I started doing freelancing 3 years before during my college days when I learned designing and some fundamental web stuff. And after couple of years I had some hard span of time which makes me quit freelancing. After that this was the question which was coming into my mind for next 7 months and I spend many sleepless nights and gypsy days to find out the answer. I was not surprised after getting many answers to my one single question. Because I know that those mistakes were mine and I was totally responsible for them.

I think, in my case I started doing things my way without having so much knowledge about doing those things in a correct way. I started earning sufficient amount of money very soon and it makes me very desperate to earn some more and here I made my first mistake.

Accepting too many projects

Yes, that was my very first mistake. Accepting too many projects at a time and working on all of them simultaneously is too tough for a freelancer. It’s because you are the only one who have to handle many aspects of project single handedly. Each client has had their own needs and expectation from you. You have to attend their calls, reply to their emails, understand their need and requirements, etc. And it becomes very difficult to prioritize the work you have/should do when you started working on more than two or three projects.

When this is the situations, you end up with nothing but irritation and frustration. In the beginning when you are new in industry and struggling to create your own identity, it’s ok to work on maximum 3-4 projects (try to avoid this also). But after that, try to avoid this peril situation. Make such a reputation of yours, that you should be able to choose your projects. Choose projects which will excite you.

You will earn money, some popularity in industry, people will start recognizing you and you will also make some friends. These so called friends will ask you to do some friendly contribution in some of their project. Then this is an alarm! In my case I accepted one college event website projects. It was a very cool kind of feeling that I will be working on something like that. I designed the whole website, developed it and maintained it for almost one and a half month. I was not getting paid a single penny for that. The demands were rapidly increasing from the organizing committee. It was too much pressure and workload for me. I stopped working on the project without letting them know. And one fine morning they got another designer and a completely new live website. I went into too much depression because in the end I had nothing. No money, no credits! So, please don’t work on projects which will not pay you in return. Don’t do things for free in which you are good. Learn to say NO.

I never said NO

I think this was the most important reason behind all this. I almost never said NO to any one of my clients for their every demand. And it leads me to unfinished projects and empty bank account. If you always say YES without thinking the pros and cons of that “Yes”, then it will surely give you pain. It becomes a false promise/commitment, which degrades your credibility.
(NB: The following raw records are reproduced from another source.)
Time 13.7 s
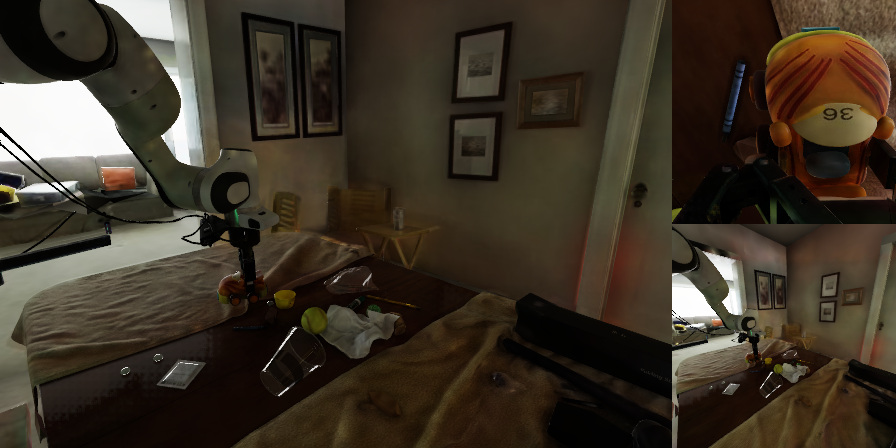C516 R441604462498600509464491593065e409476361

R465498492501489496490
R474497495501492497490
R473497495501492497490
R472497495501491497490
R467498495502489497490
You can say No to the things which you are unable to do. Give a genuine reason for your No. It will really help to manage things in easy way. It will keep you happy and so your client and make easy for him also.

Unaware of my capabilities

I said above in that choose projects which excites you. But it doesn’t mean that you should accept it before analyzing the requirements of the project. I accepted one project which was demanding a very strong knowledge of PHP language. And at that time I would have given 3/10 to me for my PHP skills. I thought I can learn and make it done. But unfortunately I was totally wrong. I spend almost one month to improve my PHP skill and in between I lost my project for not providing it on time. In this case I was unaware of my own capabilities and skill sets.

Predicting project cost

I never calculated the cost of project, I predicted them. I predicted them on the basis of how much money I want to fulfill my needs. This was totally a dumb thing. While submitting a quote for a particular project I should have calculated the total cost of the project. I never done market research and tried to find out that how much amount other designers are charging for the same kind of work. Calculation depends on the total hours require to finish it, technology used, some outsourcing, complexity of project, etc.

Even If my predictions were almost right, I never asked my clients for money even after I had almost finished the project. Because I was quite shy kind of a guy. This was the most hopeless thing from my side and some people took advantage of that. They started throwing tantrums on me whenever I asked them for pending amount. And then after some time I also stopped bothering about it and used to get busy in next project.

Folks, never let your money go which you have earned by your hardwork and skills. It will affect your future projects. Your clients will think that they can get the work done in cheap price. So please avoid this. Never shy to ask your money and be prompt on this front.


It may be a point of argument that when you should start freelancing, after working with some established design studio or before it. While you work with a team, you gain experience about the current trends of industry. You will come to know how this industry works, what is the process, how to deal with client, etc.

Sometimes it happened like I got really irritating clients which make me work the way they were used to and I was not comfortable with that. On a concluding note, I just want to let my folks know that please avoid the mistakes I have done during my freelancing days. Doing freelancing is a great thing. You can choose your project; you can work on what you want to work. You will have that kind of freedom. You will be able to set up your own standards.

What would be the other reasons behind my quitting freelancing? I will be glad to know your views on all this.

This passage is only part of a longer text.